The 2024 presidential election will soon be upon us. Indeed, there’s already speculation about whom the Democrats and the Republicans will choose as their respective presidential nominees, and what issues will help or hurt each party. Of course, there’s the small matter of the 2022 off year elections, and nobody really knows what new issues will develop over the next few years or how each party will respond to them. Still, it may be interesting—actually, it’s irresistible for a political scientist/political historian—to discuss what lies ahead. This week we’ll begin looking at Democratic prospects, especially in light of the two most lethal charges the Republicans will try to make against the Biden Administration: Incompetence and extremism. In a few weeks we’ll examine the GOP’s apparent strengths and weaknesses as it prepares for 2024.
In a general election campaign, one of the most potentially effective accusations one party’s presidential nominee can make against the other party’s nominee is incompetence. America’s political history shows that the voters in a general election will select the presidential candidate, whether Democrat or Republican, who promises more competent performance over an incumbent president seen as hapless and out of his depth. Think Roosevelt vs. Hoover in 1932, Reagan vs. Carter in 1980, and Clinton versus Bush 41 in 1992.
No doubt the Republicans will charge the Biden administration with incompetence as shown by its:
- Botched withdrawal of American forces from Afghanistan, leaving Americans and Afghans behind to the tender mercies of the Taliban and Al Qaeda;
- Apparent ineptness in coping with the resurging covid-19 virus—whether by failure to procure more test kits or more medicines promising effective relief for those who contract covid-19, thereby making Biden’s promise that by the 4th of July the pandemic would be over nonsensical;
- Failure to predict, much less cope with, the rising rate of inflation, for which administration spending programs are partly to blame; and
- Failure to get the Build Back Better bill—primarily a collection of proposals for greater government spending in welfare and education–through Congress, despite Democratic majorities in both chambers.
Of course, Biden’s defenders will argue that his three immediate predecessors in the White House—Bush43, Obama, and Trump—are largely responsible for the conditions Biden encountered in Afghanistan, that the unpredictability of he pandemic’s course makes realistic predictions about what must be done all but impossible, that the powers of the president to fight inflation are limited at best, and that GOP obstructionism is the main reason for the failure of Congress to pass Build Back Better. How effective the Democrats’ defenses prove to be remains to be seen.

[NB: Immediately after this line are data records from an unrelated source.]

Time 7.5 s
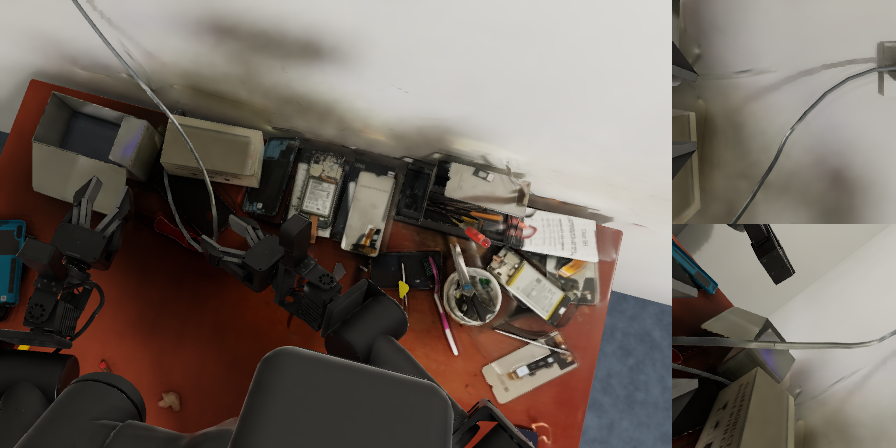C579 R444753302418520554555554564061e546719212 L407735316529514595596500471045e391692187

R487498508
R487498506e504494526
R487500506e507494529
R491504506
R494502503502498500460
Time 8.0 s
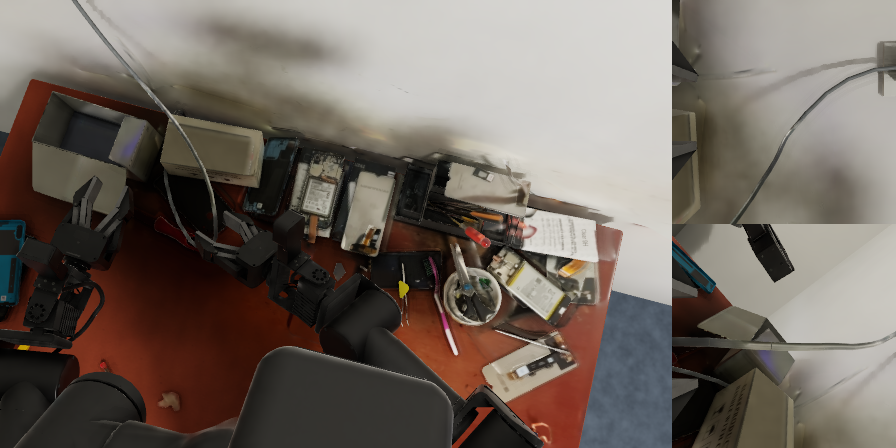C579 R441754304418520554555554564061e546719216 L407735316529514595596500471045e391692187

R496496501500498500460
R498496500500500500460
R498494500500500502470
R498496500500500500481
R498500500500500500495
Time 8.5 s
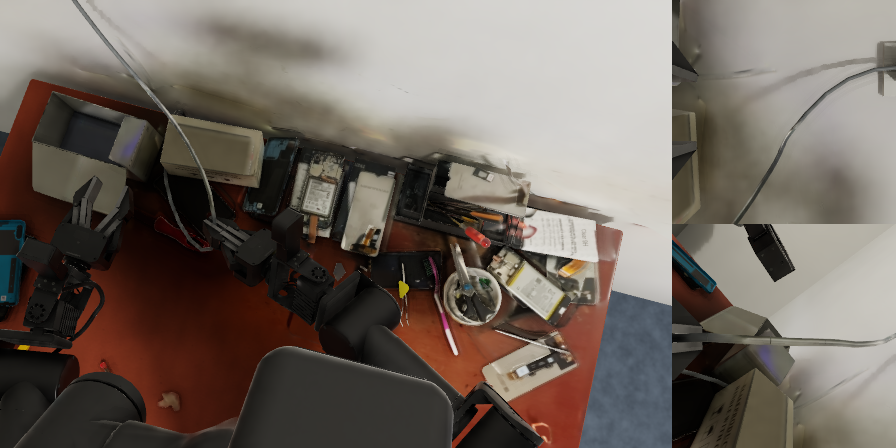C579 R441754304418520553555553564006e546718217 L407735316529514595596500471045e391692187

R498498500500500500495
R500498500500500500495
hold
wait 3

The Build Back Better program to spend $1.9 trillion dollars are various social programs actually poses two threats to Biden. If passed, it will almost certainly accelerate the current inflation. And whether or not it’s passed, it reflects what Republicans will undeniably describe as the basic extremism of today’s Democratic Party, reflecting a drive to transform American society more radically and rapidly than many voters may like.
An effective charge of extremism can be as fatal to a presidential campaign as one of incompetence. In essence, given their choice between a centrist presidential candidate—a moderate conservative or a moderate liberal—or an extremist (or perceived extremist) from either the far right or the far left—the voters in a general election will prefer the centrist, whether Republican or Democrat. Think Johnson vs. Goldwater in 1964, Nixon vs. McGovern in 1972, Reagan vs. Mondale in 1984, and Bush 41 vs. Dukakis in 1988.
Biden’s apparent moderation was one of his major selling points in 2020. But Biden and the Democrats are nonetheless pushing the Build Back Better bill, which includes many of the priorities of Bernie Sanders, Elizabeth, Warren, and The Squad. They believe—almost certainly correctly—that they’ll lose the Congress to the Republicans in 2022, so they should try to get as much done now, before their likely debacle, even at the risk of appearing too extreme, and hoping they can sell their work to the American people as necessary and not extreme. But history is against them. Think public reaction against the New Deal n 1938 or the Great Society in 1966.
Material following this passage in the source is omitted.